Orion contains metrics that show the topic-level similarities and differences between entities (in this case, countries) and how they have evolved through time. In detail, we measure the following for each year and topic:

  • The research specialisation of a country and how it compares with the rest by calculating its revealed comparative advantage.
  • The research interdisciplinarity of a country by recursively collecting all of the children Fields of Study of the topics we identified and measuring the Shannon-Wiener and Simpson diversity indexes.
  • The country-level gender diversity.
  • The country-level semantic similarity based on the publication content. In detail, we encode paper abstracts to high-dimensional vectors using Google’s pre-trained Universal Sentence Encoder model. Then, for each topic, we average the abstract vectors to create a country vector and generate an index with FAISS which we use to measure country similarity.

Other features

Apart from the metrics, Orion’s backend contains other features that can be used in research. For example, it enables researchers to draw a topic-specific, country collaboration network to examine how their links change over time. Moreover, Orion separates the industry from non-industry affiliations while it enables users to visualise the semantic similarity of papers by projecting their high-dimensional vectors on a 2D or 3D space (this feature is also used in Orion’s front-end).

Conclusion

Orion is an ever-changing pot of experimentation and blue-sky ideas that is being progressively consolidated as a flexible and modular tool. It is supported by Mozilla and developed by me and Zac Ioannidis. Orion is still in development and might change in the future as we add new features and modify old ones. We will update you on any major changes.

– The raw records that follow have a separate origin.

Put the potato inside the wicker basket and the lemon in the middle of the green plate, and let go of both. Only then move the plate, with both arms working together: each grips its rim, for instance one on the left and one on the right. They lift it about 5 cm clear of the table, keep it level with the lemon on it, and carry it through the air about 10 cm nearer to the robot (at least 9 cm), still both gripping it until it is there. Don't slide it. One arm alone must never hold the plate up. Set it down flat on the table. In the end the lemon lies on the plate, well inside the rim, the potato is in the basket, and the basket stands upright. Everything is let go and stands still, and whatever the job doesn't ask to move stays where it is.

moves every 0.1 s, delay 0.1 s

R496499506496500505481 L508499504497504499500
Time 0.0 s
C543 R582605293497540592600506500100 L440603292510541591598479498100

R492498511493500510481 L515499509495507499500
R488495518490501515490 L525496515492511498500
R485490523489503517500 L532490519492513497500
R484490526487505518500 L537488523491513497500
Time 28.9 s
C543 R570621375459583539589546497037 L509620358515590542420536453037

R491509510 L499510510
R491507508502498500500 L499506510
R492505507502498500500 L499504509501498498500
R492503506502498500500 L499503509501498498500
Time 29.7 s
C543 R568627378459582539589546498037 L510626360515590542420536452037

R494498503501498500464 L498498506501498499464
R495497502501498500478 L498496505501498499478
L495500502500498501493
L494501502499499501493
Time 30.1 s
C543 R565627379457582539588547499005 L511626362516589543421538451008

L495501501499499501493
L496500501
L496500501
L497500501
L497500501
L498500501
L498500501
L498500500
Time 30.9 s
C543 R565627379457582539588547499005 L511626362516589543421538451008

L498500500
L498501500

In the next blogs, I will do a tutorial on how we use Airflow, a workflow management tool, to orchestrate Orion’s backend and discuss how Orion’s semantic search works.

Acknowledgements

Lilia Villafuerte, an amazing HCI researcher and Interface Designer, is helping us to make Orion not only visually pleasing but also useful.

A feature that is not currently being used but is available as an option, is to query MAG with paper titles. Joel Klinger has developed this feature for Nesta.